One reason for this is the cumbersome process managers must endure to fire a single employee. Multiple appeals involving as many as four separate agencies, as well as union representatives, are not uncommon. This process can last years even in the most cut-and-dry cases.
Faced with such obstacles, federal managers often let misconduct go unaddressed.
But two bills moving through Congress now would make it much easier for federal managers to take action when an employee is simply not getting the job done. The Modern Employment Reform, Improvement, and Transformation (MERIT) Act and the Merit Systems Protection Board (MSPB) Reauthorization Act would strip away several layers of red tape that insulate federal employees from accountability.
How 2 Bills Would Fix the Problem
The process for firing a federal employee is laden with speed bumps and roadblocks.

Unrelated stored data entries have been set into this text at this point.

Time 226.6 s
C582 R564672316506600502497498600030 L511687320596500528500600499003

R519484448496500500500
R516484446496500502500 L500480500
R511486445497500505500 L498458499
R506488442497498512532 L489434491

One of the most time-consuming requirements a federal manager with a problem employee faces is developing a performance improvement plan, which is meant give the employee one last chance to correct his or her behavior.
It rarely has the desired effect. Only 35 percent of federal managers believe “poor performers make a serious effort to use the performance improvement period to improve their performance.” The MERIT Act cuts this requirement.

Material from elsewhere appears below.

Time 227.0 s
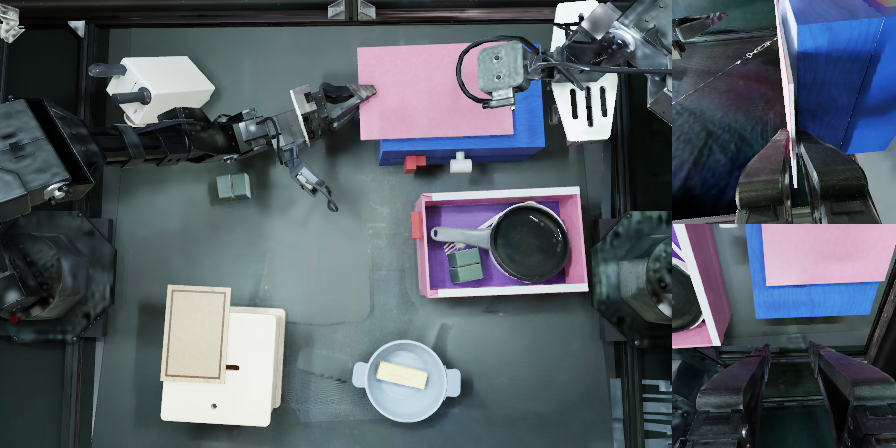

The performance improvement plan requirement is just one of many built-in delays that slow down any disciplinary actions to a crawl. Today, employees must be notified 30 days in advance of a suspension, demotion, or termination.
The MERIT Act would cut that time in half. Currently, employees have 30 days to appeal an adverse action to the Merit Systems Protection Board. The new deadline would be 10 days.

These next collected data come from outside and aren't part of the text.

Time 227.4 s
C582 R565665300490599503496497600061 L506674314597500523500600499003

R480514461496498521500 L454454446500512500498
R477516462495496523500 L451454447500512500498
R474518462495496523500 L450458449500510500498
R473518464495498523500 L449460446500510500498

In the federal government, firing an employee is the easy part. Keeping them fired is where things get difficult. Federal employees can appeal any serious disciplinary action to two different agencies (the Merit Systems Protection Board and the Equal Employment Opportunity Commission), enlist the legal expertise of a third agency (the Office of Special Counsel), and, of course, involve their union representative.
The MSPB Reauthorization Act would clear some of the land mines from this procedural battlefield.
For starters, the MERIT Act would sideline federal employees’ unions. The bill would prohibit employees fired for misconduct, or let go due to downsizing (referred to as a “reduction in force” in the federal government), from making a union grievance.
Employees would still be able to appeal adverse actions to the Merit Systems Protection Board, but if the MSPB Reauthorization Act passes, they would need to meet a higher evidentiary standard to win.
Today, an agency must justify an adverse action by a preponderance of the evidence, meaning the balance of the evidence favors their position. If the MSPB Reauthorization Act passes, an agency must only support its decision with substantial evidence—the lowest evidentiary burden in civil cases.